As water companies prepare their business plans for PR19, they will need to consider a range of challenges that are only likely to escalate over the coming years. From population growth and the rise of high-consuming single occupancy households, to the impacts of climate change and more stringent environmental regulatory standards, the sector is facing an increasing number of pressures. The need to provide a better service to customers, the potential impact of competition in the domestic market, as well as the likely requirement for companies to deliver more with the same or reduced revenues following PR19 are also factors that companies now need to consider in their investment planning.
To meet these challenges, the industry must embrace new approaches to delivering great service that will require companies to think beyond financial investment in built assets. Natural, human and social capital are not typically included in business planning, but incorporating them into decision-making now could help shape a more financially secure water industry in the future.
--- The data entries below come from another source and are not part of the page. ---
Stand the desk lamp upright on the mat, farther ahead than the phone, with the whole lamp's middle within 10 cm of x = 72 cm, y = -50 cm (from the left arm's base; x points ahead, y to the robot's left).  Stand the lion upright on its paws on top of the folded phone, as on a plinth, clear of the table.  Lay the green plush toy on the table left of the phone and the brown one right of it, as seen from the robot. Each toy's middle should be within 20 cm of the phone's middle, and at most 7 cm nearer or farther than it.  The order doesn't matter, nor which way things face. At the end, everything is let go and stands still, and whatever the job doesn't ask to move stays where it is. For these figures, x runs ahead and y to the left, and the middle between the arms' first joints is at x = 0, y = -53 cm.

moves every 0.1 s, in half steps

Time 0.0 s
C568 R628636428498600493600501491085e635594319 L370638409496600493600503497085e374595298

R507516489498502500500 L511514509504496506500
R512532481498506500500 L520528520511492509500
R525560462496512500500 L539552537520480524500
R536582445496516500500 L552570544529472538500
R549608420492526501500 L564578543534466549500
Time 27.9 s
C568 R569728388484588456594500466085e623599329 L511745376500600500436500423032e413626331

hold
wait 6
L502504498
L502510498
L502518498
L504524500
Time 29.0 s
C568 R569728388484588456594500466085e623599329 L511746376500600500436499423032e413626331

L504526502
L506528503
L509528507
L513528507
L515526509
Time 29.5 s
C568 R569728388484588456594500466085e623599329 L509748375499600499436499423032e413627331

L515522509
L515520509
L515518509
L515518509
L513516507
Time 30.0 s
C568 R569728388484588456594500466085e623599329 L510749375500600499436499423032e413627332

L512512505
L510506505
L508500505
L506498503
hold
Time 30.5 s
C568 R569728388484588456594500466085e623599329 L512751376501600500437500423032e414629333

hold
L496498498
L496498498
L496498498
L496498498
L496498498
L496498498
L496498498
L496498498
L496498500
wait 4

There is already growing recognition of the need to include natural capital in expenditure planning, with more and more companies in the sector integrating natural capital assessments into their decision-making to varying degrees. Natural capital is defined as the natural assets that provide vital services to humanity such as food, water and clean air. For the water industry, an example of natural capital is the recreational value provided by good bathing waters.
Last year the Natural Capital Coalition launched the Natural Capital Protocol, which provides a clear framework to help businesses across all sectors measure, manage and value their natural assets. For the water industry, the protocol provides a timely route map to expected future natural capital accounting, which should help companies inform their plans. Although a lot of organisations may measure natural capital at a site level, the next step is to develop and roll out this approach across entire operations. Companies that incorporate natural capital into their plans now could be at a competitive advantage given that investors are showing increasing interest in requiring this as part of assurance.
Perhaps trickier to apply to business decision-making is social and human capital. Very few water companies yet take account of their investment programmes’ social and human impacts and look at how these capitals can be applied when managing assets. Similar to natural capital, human and social capital underpin people’s quality of life, providing benefits such as education, community cohesion and mental and physical wellbeing.
Social capital includes the trust that individuals, communities and businesses have in water companies to deliver a reliable supply of clean water and protect them from flooding, while human capital includes the skills, knowledge and experience that derive from, or contribute to, water sector employment opportunities.
Thinking beyond financial considerations to measure and value natural, social and human capital requires a long-term approach to investment planning. Water companies are planning for the next 25 years or more, so the investment decisions they make now must be resilient to any changes that could happen in the future. Take, for example, the installation of new sewers. While this approach brings immediate flood prevention benefits, an alternative might be to adopt water-sensitive urban design. Not only would these types of blue-green infrastructure provide habitat for biodiversity, but they could also lead to improvements in local air and water quality, as well as create green spaces that encourage local communities to exercise.
Measuring these types of factors when looking at different investment options could lead to the introduction of initiatives that deliver multiple benefits by adding to existing stocks of natural, social and human capital. A further element of social and human capital is stakeholder participation, including customer behaviour. Campaigns that raise awareness of costly blockages caused by foreign objects thrown down toilets, for example, are a way of using social and human capital to deliver added financial benefits.
Widespread implementation of approaches that measure the value of natural, human and social capital is dependent on achieving buy-in from commercially focused departments, such as finance and procurement. Gaining support from the wider company is critical to incorporating additional capitals into future investment decisions and delivery. A lack of specialist skills and resources may also present challenges for organisations that have not previously assigned financial values to natural, social and human assets. Not all businesses will have the necessary resources in-house, which will require the development of additional skills to those used in orthodox asset construction programmes.
Despite these organisational obstacles, overlooking natural, social and human capital is no longer viable. Given the range of pressures water companies increasingly face, these additional capitals are just as important as financial capital. Identifying and valuing natural, social and human capital could transform the basis on which billions of pounds of investment decisions are made, helping to create a more sustainable and financially secure water industry.